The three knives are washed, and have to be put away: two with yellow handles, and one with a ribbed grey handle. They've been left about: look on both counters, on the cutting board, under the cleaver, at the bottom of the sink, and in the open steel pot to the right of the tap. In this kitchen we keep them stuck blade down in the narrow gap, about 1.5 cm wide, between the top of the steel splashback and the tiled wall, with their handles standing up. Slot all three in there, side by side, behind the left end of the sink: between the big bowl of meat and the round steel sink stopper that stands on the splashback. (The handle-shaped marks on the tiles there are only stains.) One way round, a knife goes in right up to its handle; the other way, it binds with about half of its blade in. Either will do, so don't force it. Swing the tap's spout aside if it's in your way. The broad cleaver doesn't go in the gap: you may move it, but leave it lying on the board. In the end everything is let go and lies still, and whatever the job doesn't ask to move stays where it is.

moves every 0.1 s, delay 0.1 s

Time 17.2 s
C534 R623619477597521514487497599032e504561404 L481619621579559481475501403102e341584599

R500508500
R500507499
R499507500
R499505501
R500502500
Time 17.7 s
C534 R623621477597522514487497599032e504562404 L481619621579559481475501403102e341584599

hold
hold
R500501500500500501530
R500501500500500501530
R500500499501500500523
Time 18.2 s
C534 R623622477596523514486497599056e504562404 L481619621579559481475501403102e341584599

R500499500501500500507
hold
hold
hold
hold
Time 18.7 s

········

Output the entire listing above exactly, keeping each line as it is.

The three knives are washed, and have to be put away: two with yellow handles, and one with a ribbed grey handle. They've been left about: look on both counters, on the cutting board, under the cleaver, at the bottom of the sink, and in the open steel pot to the right of the tap. In this kitchen we keep them stuck blade down in the narrow gap, about 1.5 cm wide, between the top of the steel splashback and the tiled wall, with their handles standing up. Slot all three in there, side by side, behind the left end of the sink: between the big bowl of meat and the round steel sink stopper that stands on the splashback. (The handle-shaped marks on the tiles there are only stains.) One way round, a knife goes in right up to its handle; the other way, it binds with about half of its blade in. Either will do, so don't force it. Swing the tap's spout aside if it's in your way. The broad cleaver doesn't go in the gap: you may move it, but leave it lying on the board. In the end everything is let go and lies still, and whatever the job doesn't ask to move stays where it is.

moves every 0.1 s, delay 0.1 s

Time 17.2 s
C534 R623619477597521514487497599032e504561404 L481619621579559481475501403102e341584599

R500508500
R500507499
R499507500
R499505501
R500502500
Time 17.7 s
C534 R623621477597522514487497599032e504562404 L481619621579559481475501403102e341584599

hold
hold
R500501500500500501530
R500501500500500501530
R500500499501500500523
Time 18.2 s
C534 R623622477596523514486497599056e504562404 L481619621579559481475501403102e341584599

R500499500501500500507
hold
hold
hold
hold
Time 18.7 s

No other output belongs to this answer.